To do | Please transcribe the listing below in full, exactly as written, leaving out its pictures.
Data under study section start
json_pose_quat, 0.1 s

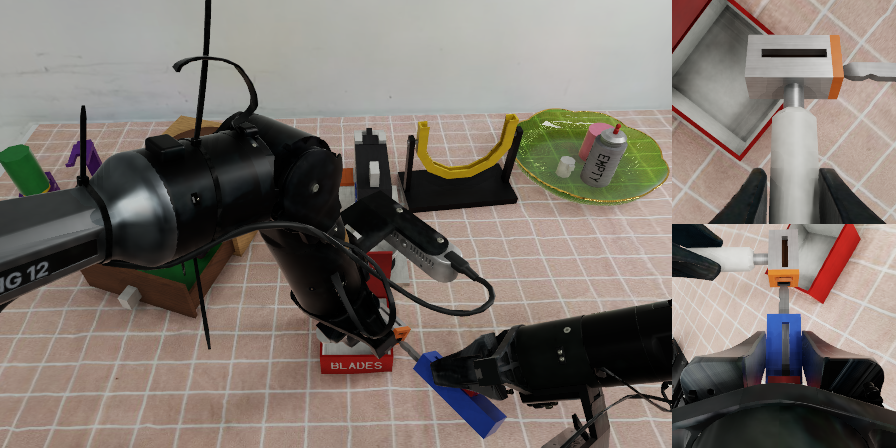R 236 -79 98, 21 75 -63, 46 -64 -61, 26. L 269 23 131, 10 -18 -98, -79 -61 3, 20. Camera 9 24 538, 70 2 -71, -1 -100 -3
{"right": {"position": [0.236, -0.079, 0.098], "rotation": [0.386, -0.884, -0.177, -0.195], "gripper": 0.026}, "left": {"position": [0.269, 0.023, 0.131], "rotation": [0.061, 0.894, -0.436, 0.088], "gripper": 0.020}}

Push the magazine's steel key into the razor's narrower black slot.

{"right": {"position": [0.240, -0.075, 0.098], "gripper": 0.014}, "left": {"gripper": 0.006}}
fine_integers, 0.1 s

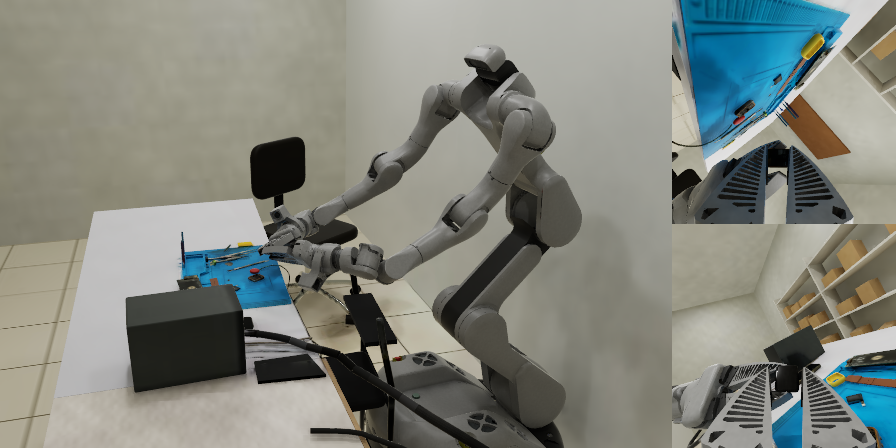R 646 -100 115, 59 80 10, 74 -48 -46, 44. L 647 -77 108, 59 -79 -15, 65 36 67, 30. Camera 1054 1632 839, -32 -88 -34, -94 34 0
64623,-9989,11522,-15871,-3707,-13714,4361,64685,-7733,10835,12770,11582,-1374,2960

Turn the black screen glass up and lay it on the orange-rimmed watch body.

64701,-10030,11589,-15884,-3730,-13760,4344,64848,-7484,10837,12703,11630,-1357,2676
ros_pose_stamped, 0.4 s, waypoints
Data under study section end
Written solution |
json_pose_quat, 0.1 s

R 236 -79 98, 21 75 -63, 46 -64 -61, 26. L 269 23 131, 10 -18 -98, -79 -61 3, 20. Camera 9 24 538, 70 2 -71, -1 -100 -3
{"right": {"position": [0.236, -0.079, 0.098], "rotation": [0.386, -0.884, -0.177, -0.195], "gripper": 0.026}, "left": {"position": [0.269, 0.023, 0.131], "rotation": [0.061, 0.894, -0.436, 0.088], "gripper": 0.020}}

Push the magazine's steel key into the razor's narrower black slot.

{"right": {"position": [0.240, -0.075, 0.098], "gripper": 0.014}, "left": {"gripper": 0.006}}
fine_integers, 0.1 s

R 646 -100 115, 59 80 10, 74 -48 -46, 44. L 647 -77 108, 59 -79 -15, 65 36 67, 30. Camera 1054 1632 839, -32 -88 -34, -94 34 0
64623,-9989,11522,-15871,-3707,-13714,4361,64685,-7733,10835,12770,11582,-1374,2960

Turn the black screen glass up and lay it on the orange-rimmed watch body.

64701,-10030,11589,-15884,-3730,-13760,4344,64848,-7484,10837,12703,11630,-1357,2676
ros_pose_stamped, 0.4 s, waypoints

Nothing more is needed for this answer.